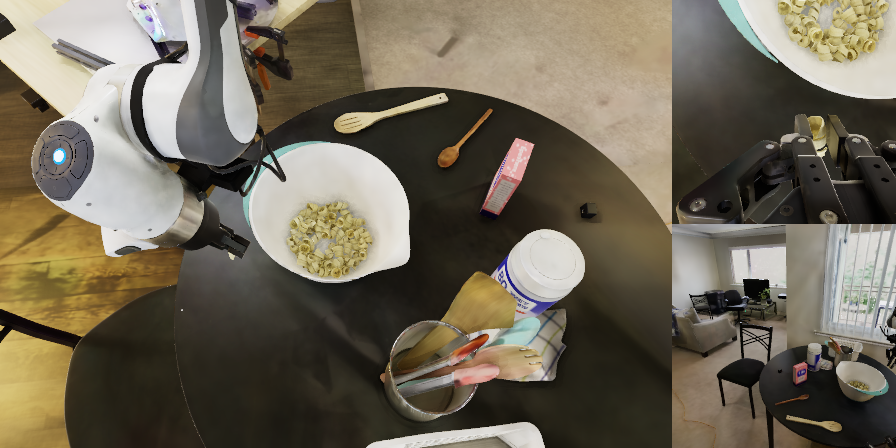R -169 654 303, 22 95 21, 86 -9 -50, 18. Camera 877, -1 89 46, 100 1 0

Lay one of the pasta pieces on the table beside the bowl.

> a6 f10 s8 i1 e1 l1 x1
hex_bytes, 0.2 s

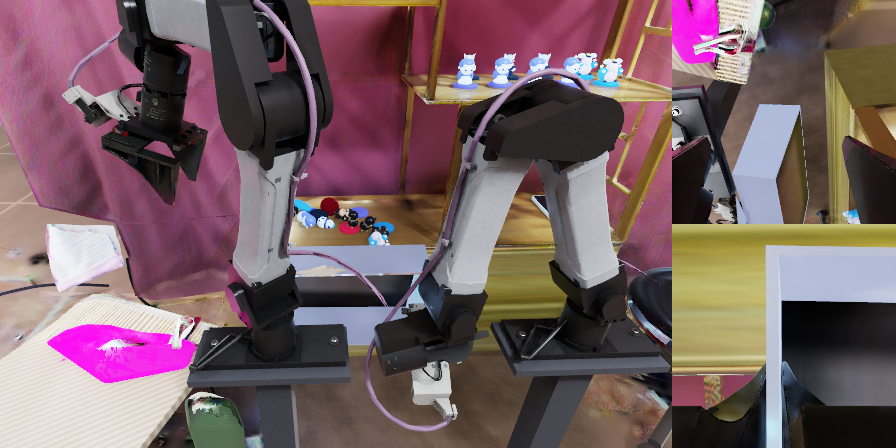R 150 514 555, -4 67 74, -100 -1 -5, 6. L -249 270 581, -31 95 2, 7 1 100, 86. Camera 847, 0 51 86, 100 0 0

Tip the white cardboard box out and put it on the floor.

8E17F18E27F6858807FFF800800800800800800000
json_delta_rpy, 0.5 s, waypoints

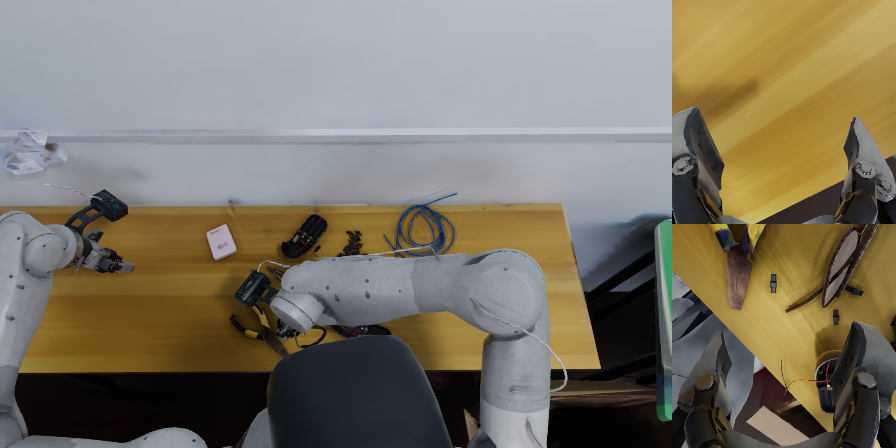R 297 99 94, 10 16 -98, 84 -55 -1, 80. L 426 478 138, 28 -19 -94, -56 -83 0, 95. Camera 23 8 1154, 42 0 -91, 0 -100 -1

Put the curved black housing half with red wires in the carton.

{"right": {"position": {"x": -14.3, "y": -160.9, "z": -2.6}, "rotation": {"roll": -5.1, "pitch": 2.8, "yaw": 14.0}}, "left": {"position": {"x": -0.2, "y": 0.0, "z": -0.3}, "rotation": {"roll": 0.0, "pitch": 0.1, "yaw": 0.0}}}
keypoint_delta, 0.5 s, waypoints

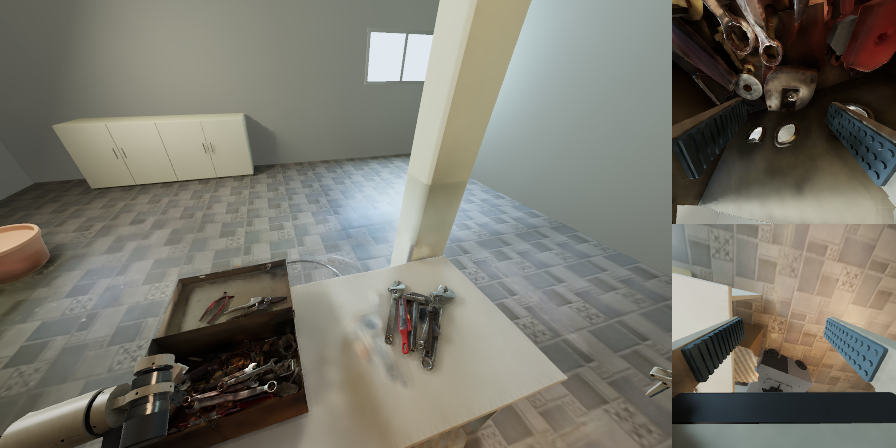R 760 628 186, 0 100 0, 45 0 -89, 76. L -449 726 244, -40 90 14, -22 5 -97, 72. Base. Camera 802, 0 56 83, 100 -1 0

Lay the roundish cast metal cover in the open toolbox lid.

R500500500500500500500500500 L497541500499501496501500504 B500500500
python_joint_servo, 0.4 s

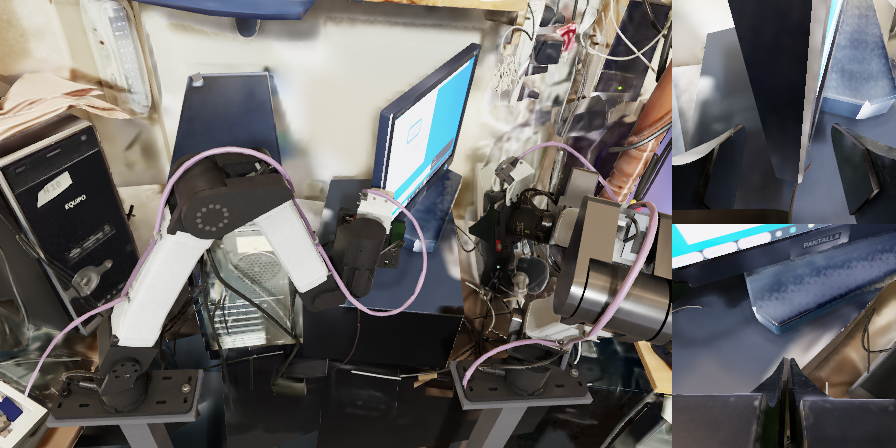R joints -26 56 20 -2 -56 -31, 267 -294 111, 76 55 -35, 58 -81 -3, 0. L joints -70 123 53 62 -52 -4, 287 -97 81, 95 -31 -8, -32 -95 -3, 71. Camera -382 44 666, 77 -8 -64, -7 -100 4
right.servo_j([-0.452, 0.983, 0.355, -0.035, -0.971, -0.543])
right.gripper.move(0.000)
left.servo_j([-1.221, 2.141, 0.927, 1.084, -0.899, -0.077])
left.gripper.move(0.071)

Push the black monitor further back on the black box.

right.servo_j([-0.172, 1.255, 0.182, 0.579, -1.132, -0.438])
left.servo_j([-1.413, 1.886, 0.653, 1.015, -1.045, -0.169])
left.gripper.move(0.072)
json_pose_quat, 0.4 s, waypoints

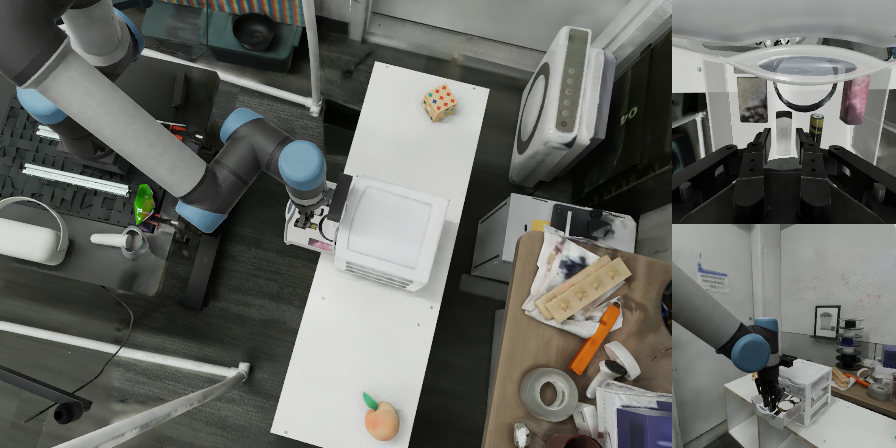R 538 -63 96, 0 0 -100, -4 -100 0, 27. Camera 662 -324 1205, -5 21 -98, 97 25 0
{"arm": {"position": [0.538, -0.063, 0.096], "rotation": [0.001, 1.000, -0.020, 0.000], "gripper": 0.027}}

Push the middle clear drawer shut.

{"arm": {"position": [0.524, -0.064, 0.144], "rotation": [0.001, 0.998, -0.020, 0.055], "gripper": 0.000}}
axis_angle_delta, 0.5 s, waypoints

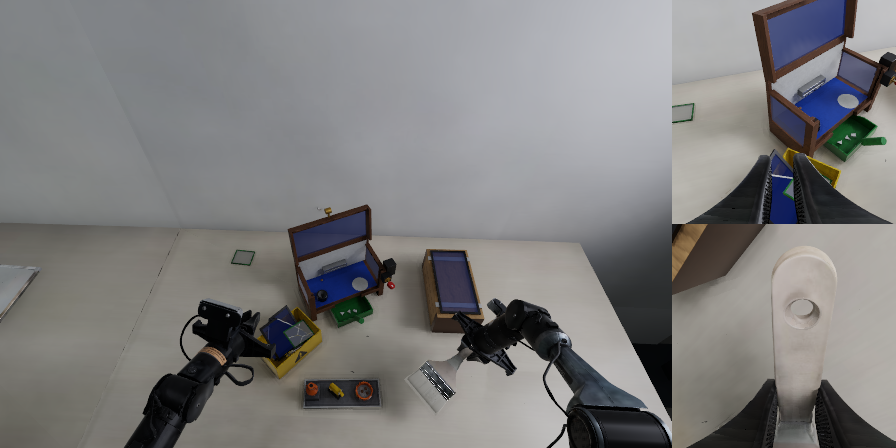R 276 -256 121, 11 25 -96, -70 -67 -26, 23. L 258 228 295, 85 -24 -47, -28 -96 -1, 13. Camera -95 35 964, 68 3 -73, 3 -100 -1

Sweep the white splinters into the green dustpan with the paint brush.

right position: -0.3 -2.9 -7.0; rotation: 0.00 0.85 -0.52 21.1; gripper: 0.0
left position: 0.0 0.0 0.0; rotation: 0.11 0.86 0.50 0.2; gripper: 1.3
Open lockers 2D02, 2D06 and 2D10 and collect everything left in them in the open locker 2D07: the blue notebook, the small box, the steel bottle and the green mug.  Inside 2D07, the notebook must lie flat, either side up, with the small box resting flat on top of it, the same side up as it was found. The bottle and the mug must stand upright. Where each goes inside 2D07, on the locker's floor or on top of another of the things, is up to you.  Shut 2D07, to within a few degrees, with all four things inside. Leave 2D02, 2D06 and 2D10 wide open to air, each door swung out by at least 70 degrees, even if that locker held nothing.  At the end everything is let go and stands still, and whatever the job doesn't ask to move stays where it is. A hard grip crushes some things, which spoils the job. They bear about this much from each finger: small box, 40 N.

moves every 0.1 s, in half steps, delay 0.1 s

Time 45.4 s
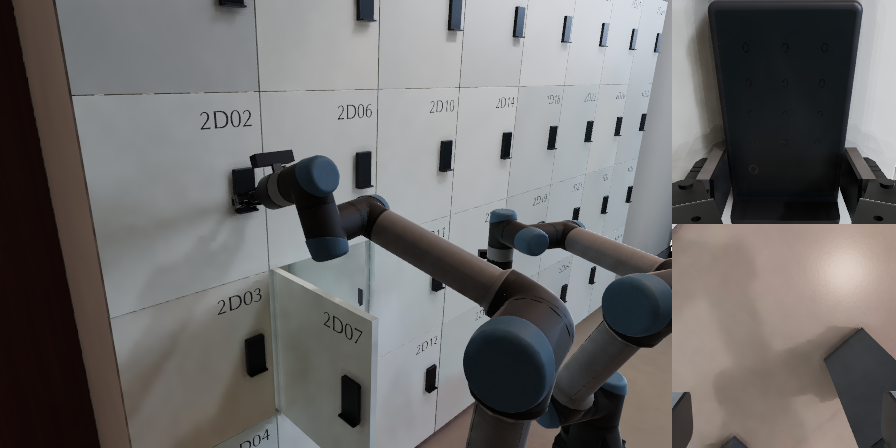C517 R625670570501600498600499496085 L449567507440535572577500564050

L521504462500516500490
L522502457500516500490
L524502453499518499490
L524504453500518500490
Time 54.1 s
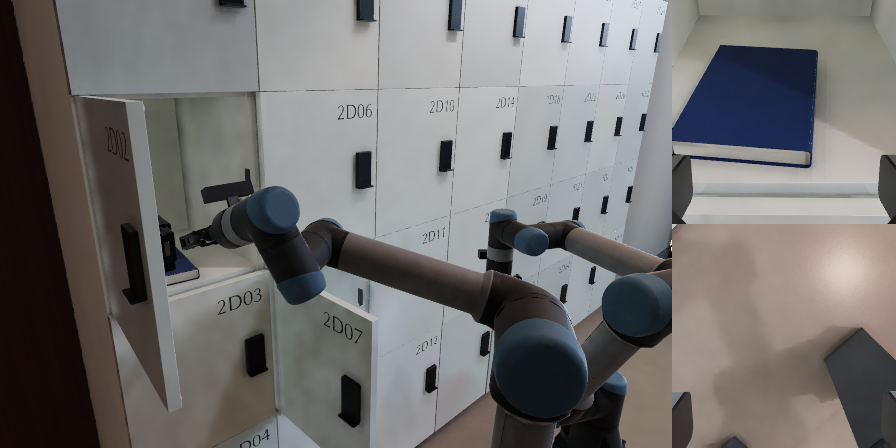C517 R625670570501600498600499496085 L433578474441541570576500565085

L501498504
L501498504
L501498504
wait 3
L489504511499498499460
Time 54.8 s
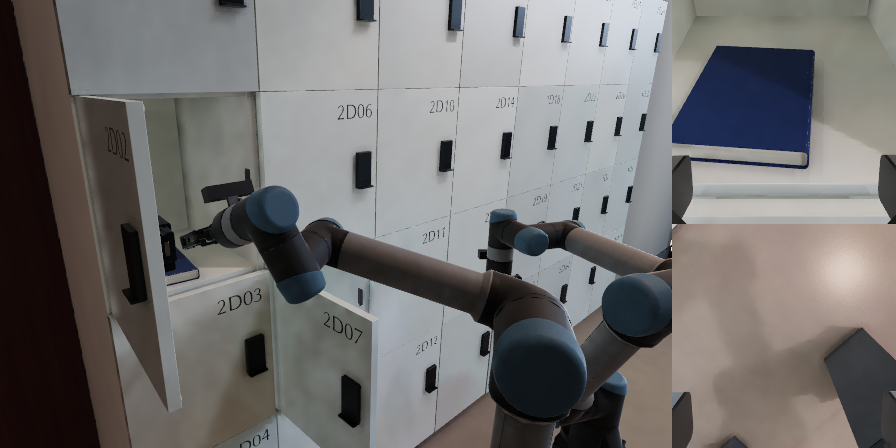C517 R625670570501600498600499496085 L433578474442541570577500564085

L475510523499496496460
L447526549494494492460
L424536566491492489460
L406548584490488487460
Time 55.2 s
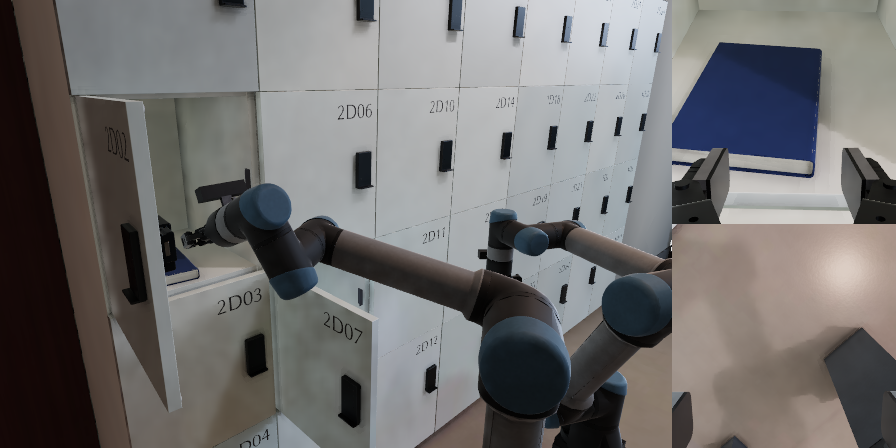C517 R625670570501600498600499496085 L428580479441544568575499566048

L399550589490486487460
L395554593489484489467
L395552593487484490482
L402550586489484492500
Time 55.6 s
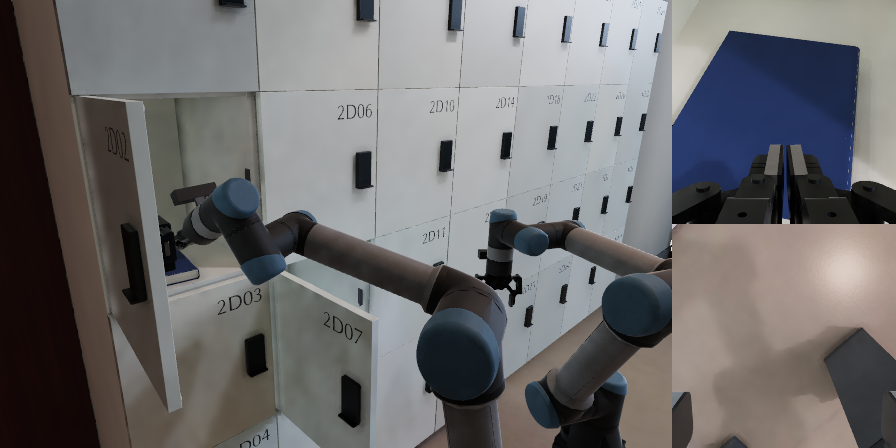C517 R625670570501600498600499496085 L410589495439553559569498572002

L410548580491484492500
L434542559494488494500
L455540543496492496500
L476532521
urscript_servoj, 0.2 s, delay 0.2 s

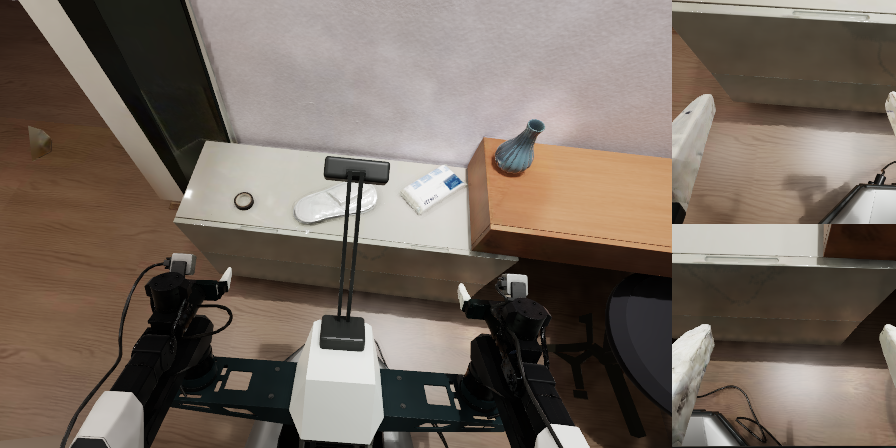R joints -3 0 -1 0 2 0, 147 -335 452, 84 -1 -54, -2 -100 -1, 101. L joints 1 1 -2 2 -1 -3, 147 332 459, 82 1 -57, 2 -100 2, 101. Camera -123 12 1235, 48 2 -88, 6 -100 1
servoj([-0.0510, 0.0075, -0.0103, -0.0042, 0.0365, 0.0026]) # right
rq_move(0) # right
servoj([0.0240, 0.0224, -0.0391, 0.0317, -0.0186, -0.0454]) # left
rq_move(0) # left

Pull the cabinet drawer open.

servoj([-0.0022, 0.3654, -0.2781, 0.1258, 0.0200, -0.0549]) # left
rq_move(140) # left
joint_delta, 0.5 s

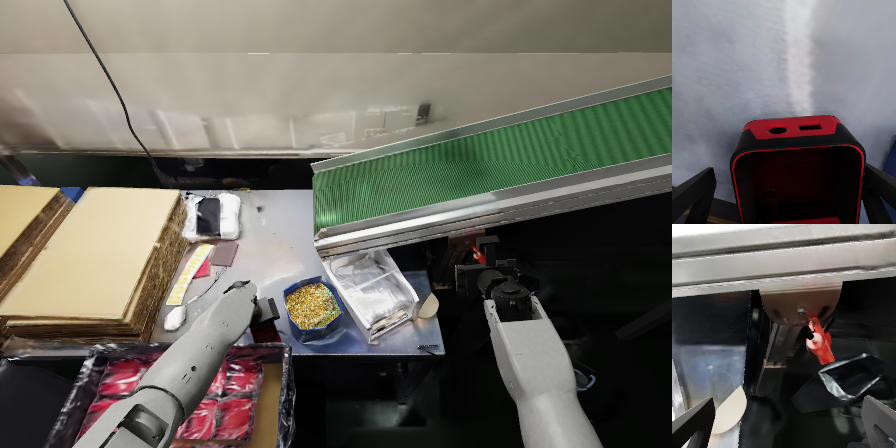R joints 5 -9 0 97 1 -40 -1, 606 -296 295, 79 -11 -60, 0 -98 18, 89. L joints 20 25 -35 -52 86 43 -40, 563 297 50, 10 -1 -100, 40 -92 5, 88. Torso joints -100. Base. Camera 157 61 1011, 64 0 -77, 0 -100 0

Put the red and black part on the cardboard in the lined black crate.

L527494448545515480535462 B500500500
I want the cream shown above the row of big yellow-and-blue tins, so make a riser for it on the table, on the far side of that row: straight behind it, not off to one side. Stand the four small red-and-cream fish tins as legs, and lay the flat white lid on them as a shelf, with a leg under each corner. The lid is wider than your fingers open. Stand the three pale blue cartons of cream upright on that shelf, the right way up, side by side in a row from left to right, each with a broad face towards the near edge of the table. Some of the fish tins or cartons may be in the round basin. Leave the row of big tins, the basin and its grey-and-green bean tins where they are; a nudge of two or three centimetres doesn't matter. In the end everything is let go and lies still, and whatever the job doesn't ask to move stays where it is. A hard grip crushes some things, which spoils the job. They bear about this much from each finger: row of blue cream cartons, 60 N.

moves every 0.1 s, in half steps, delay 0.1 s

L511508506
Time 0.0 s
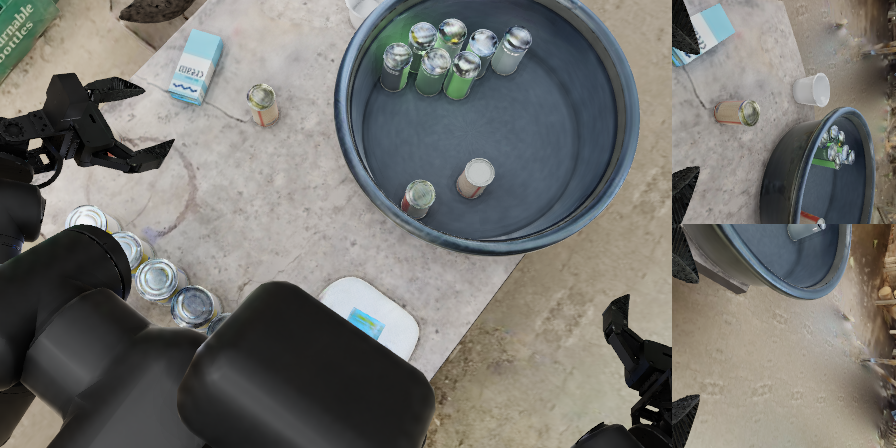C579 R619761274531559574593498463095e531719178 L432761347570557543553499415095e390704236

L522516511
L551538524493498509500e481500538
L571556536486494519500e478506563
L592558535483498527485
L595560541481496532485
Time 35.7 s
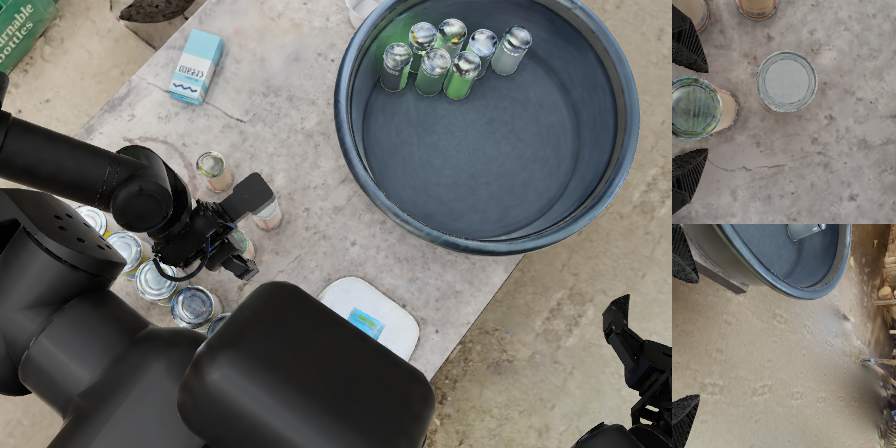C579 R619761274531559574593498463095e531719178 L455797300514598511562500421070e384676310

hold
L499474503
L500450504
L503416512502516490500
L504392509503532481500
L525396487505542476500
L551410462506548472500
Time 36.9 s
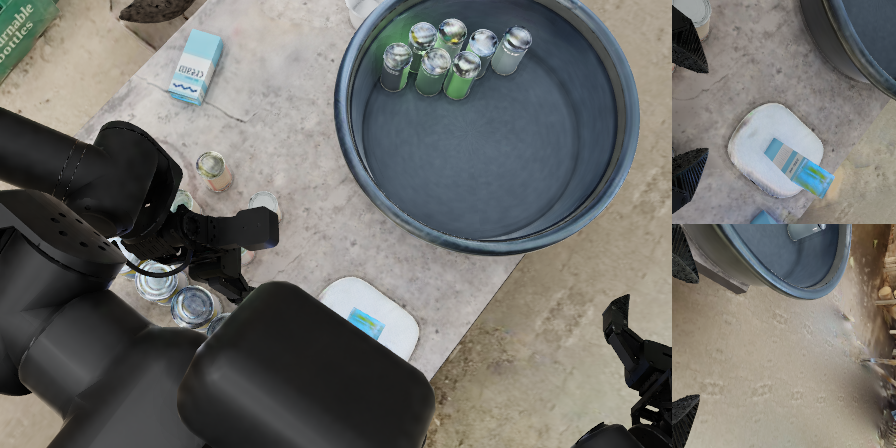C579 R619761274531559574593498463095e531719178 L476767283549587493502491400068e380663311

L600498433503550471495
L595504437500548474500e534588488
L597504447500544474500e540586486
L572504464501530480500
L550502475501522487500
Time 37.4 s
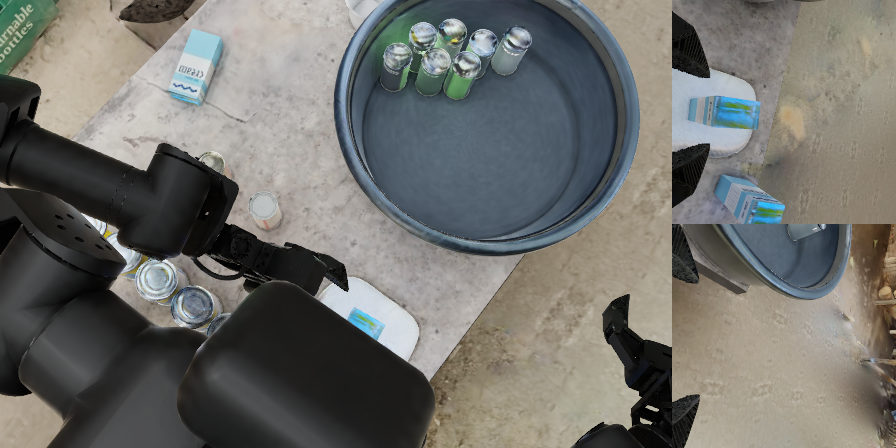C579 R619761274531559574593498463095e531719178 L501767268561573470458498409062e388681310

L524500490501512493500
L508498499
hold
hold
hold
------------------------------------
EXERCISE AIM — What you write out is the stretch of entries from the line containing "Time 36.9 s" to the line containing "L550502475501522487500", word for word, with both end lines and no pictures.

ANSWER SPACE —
Time 36.9 s
C579 R619761274531559574593498463095e531719178 L476767283549587493502491400068e380663311

L600498433503550471495
L595504437500548474500e534588488
L597504447500544474500e540586486
L572504464501530480500
L550502475501522487500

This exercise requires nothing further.